Division of Cancer Medicine, Department of Investigational Therapeutics (Phase 1 Program), Unit 455, M. D. Anderson Cancer Center, 1515 Holcombe Boulevard, Houston, TX 77030, USA.
Clin Cancer Res. 2009 Nov 15;15(22):7061-8. doi: 10.1158/1078-0432.CCR-09-1241. Epub 2009 Nov 10.
We evaluated the safety, maximum tolerated dose, pharmacokinetics, and biological effects of the combination of the Raf-1, RET, KIT, platelet-derived growth factor receptor, and vascular endothelial growth factor receptor 2 kinase inhibitor sorafenib and the farnesyltransferase inhibitor tipifarnib.
A standard 3 + 3 phase I dose-escalation design was used with a 28-day cycle (sorafenib daily and tipifarnib for 21 days, by mouth).
Fifty patients were treated; 43 reached restaging evaluation after cycle 2. The most common side effects were grade 1 to 2 rash, hyperglycemia, and diarrhea. Dose-limiting toxicity was rash, and the recommended phase II dose is sorafenib 400 mg p.o. qam/200 mg p.o. qpm and tipifarnib p.o. 100 mg bd. Despite the low doses of tipifarnib, one quarter of patients had > or =50% reduction in farnesyltransferase levels. Interestingly, six of eight patients with medullary thyroid cancer had durable stable disease (n = 3) or partial remissions (n = 3), lasting 12 to 26+ months. Five of the six responders had available tissue, and RET gene mutations were identified in them. Prolonged (> or =6 months) stable disease was also seen in nine patients as follows: papillary thyroid cancer (n = 4; 18+ to 27+ months), adrenocortical cancer (n = 2; 7 and 11 months), and one each of melanoma (platelet-derived growth factor receptor mutation positive; 14 months), renal (6 months), and pancreatic cancer (6 months).

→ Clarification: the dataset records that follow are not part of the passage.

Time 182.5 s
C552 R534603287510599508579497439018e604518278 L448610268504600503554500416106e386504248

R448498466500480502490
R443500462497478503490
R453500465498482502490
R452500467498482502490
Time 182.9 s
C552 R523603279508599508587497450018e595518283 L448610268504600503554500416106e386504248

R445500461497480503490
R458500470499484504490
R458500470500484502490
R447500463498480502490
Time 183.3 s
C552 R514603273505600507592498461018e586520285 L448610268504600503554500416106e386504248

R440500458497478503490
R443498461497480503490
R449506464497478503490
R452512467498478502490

Our study shows that the combination of tipifarnib and sorafenib is well tolerated. Activity was seen, especially in patients with medullary thyroid cancer, a tumor characterized by RET mutations.

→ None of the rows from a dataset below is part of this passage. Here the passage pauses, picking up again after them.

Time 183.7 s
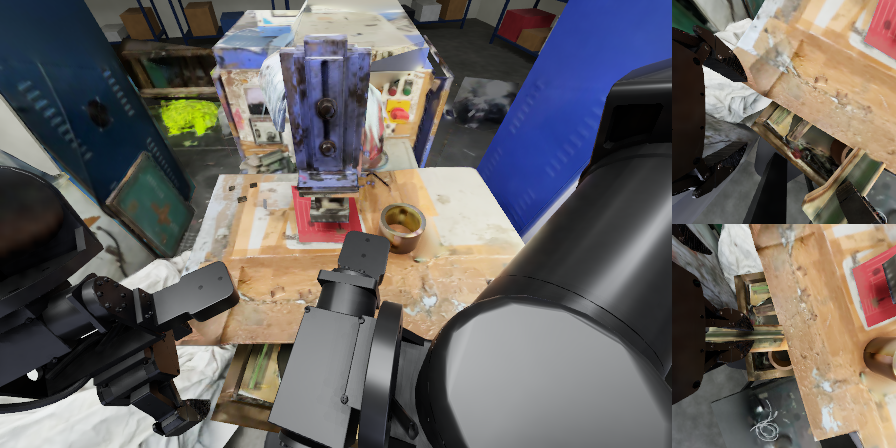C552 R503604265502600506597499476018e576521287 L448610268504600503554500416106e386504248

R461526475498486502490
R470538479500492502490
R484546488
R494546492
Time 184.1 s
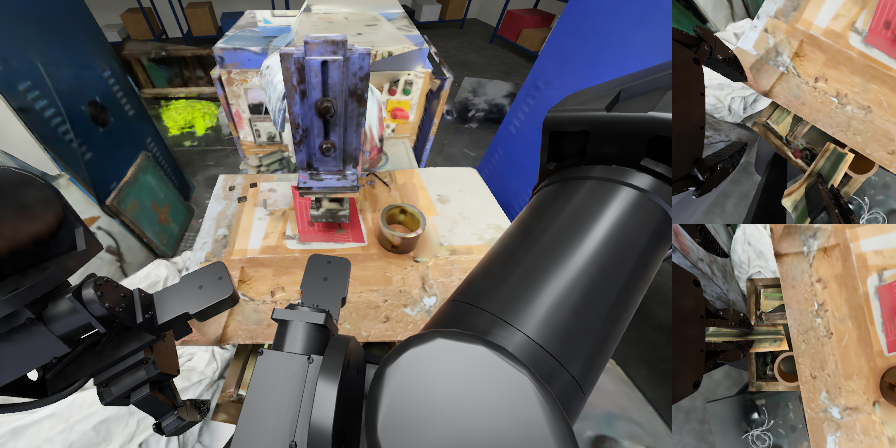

我们评估了 Raf-1、RET、KIT、血小板衍生生长因子受体和血管内皮生长因子受体 2 激酶抑制剂索拉非尼与法尼基转移酶抑制剂替匹法尼联合应用的安全性、最大耐受剂量、药代动力学和生物学效应。
采用标准的 3+3 期剂量递增设计,28 天为一个周期(索拉非尼每天一次,替匹法尼连续 21 天,口服)。

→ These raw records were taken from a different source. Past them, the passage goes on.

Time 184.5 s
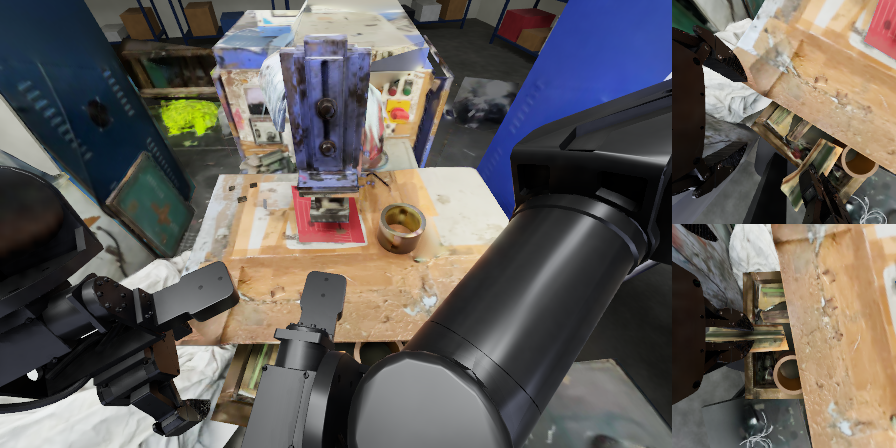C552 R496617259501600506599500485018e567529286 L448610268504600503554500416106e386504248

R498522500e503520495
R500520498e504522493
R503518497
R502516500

共治疗了 50 例患者,43 例患者在第 2 周期后达到了重新分期评估。最常见的不良反应是 1 至 2 级皮疹、高血糖和腹泻。剂量限制毒性是皮疹,推荐的 II 期剂量是索拉非尼 400mg 口服 qam/200mg 口服 qpm 和替匹法尼口服 100mg 每日 2 次。尽管替匹法尼的剂量较低,但四分之一的患者法尼基转移酶水平下降了>或=50%。有趣的是,8 例甲状腺髓样癌患者中有 6 例(n=3)获得持久的稳定疾病或部分缓解(n=3),持续时间为 12 至 26+个月。其中 5 例有可获得的组织,在他们中发现了 RET 基因突变。9 例患者也出现了长时间(>或=6 个月)的稳定疾病,具体情况如下:甲状腺乳头状癌(n=4;18+至 27+个月)、肾上腺皮质癌(n=2;7 个月和 11 个月)、黑色素瘤(血小板衍生生长因子受体突变阳性;14 个月)、肾癌(6 个月)和胰腺癌(6 个月)各 1 例。
我们的研究表明,替匹法尼与索拉非尼联合应用具有良好的耐受性。该联合方案具有活性,特别是在甲状腺髓样癌患者中,这种肿瘤的特征是 RET 基因突变。